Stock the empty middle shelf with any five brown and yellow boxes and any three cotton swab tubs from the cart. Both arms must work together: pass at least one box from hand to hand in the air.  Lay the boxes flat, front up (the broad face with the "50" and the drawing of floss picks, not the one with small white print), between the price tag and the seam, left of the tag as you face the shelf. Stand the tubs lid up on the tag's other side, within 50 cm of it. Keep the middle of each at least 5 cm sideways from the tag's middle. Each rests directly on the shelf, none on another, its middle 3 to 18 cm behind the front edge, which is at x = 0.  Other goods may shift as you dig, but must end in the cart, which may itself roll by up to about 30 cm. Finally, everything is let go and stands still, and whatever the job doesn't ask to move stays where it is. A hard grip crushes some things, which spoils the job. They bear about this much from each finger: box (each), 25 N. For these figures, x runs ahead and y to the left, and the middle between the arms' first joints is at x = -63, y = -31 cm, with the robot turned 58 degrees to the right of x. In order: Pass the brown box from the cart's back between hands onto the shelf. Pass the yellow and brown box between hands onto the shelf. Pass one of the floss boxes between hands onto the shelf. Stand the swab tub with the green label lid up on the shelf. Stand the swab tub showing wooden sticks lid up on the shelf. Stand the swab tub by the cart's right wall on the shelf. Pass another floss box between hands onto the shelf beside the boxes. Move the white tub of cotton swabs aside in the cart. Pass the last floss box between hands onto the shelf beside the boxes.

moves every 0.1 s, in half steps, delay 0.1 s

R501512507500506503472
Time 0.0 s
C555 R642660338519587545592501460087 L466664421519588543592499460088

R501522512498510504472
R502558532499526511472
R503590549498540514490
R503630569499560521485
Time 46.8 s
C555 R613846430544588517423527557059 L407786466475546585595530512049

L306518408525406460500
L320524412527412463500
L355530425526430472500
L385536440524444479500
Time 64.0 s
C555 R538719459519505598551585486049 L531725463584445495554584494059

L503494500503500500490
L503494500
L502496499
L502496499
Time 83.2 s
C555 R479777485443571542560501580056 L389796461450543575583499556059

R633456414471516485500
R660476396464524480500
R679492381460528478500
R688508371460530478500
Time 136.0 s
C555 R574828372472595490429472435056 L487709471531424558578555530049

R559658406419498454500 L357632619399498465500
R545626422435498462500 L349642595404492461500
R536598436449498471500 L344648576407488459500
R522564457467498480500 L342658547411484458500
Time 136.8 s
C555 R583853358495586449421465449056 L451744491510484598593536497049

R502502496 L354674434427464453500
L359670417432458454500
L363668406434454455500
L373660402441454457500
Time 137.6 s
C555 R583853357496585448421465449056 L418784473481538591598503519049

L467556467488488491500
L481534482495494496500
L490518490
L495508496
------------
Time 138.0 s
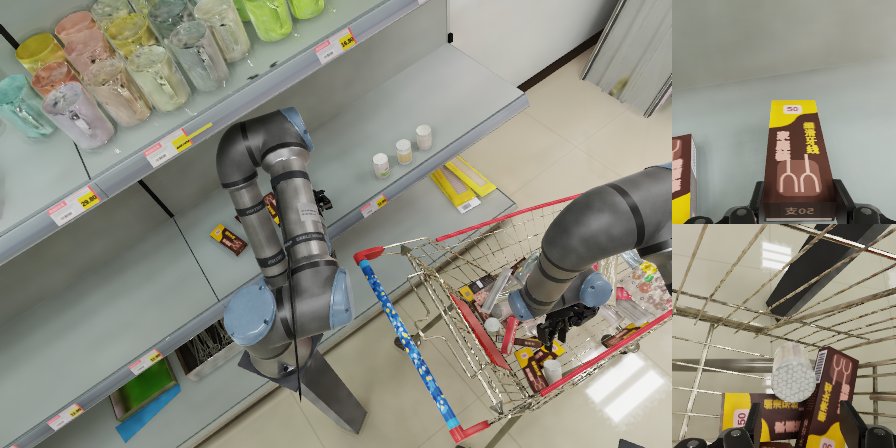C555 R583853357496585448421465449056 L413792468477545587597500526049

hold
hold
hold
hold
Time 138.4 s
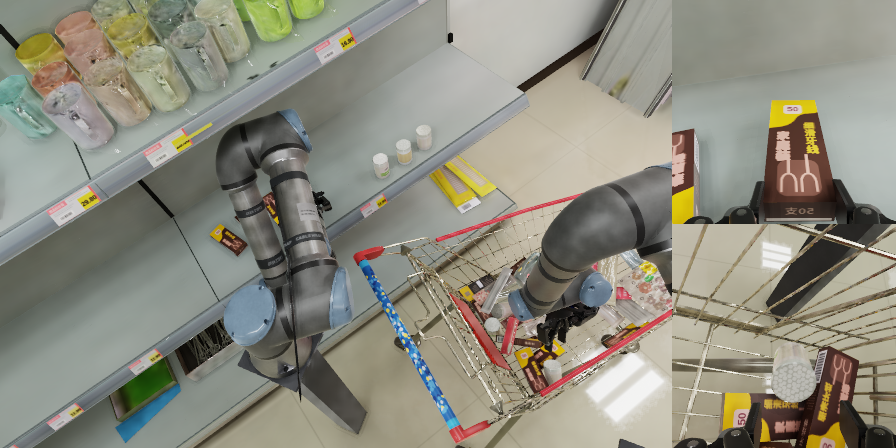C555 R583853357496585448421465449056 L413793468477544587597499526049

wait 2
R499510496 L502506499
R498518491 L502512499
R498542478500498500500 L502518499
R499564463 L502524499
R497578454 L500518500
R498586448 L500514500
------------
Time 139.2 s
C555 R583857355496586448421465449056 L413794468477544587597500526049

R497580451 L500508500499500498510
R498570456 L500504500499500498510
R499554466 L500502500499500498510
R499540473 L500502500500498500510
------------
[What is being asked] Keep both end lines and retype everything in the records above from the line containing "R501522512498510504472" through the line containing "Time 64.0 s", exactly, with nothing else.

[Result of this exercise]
R501522512498510504472
R502558532499526511472
R503590549498540514490
R503630569499560521485
Time 46.8 s
C555 R613846430544588517423527557059 L407786466475546585595530512049

L306518408525406460500
L320524412527412463500
L355530425526430472500
L385536440524444479500
Time 64.0 s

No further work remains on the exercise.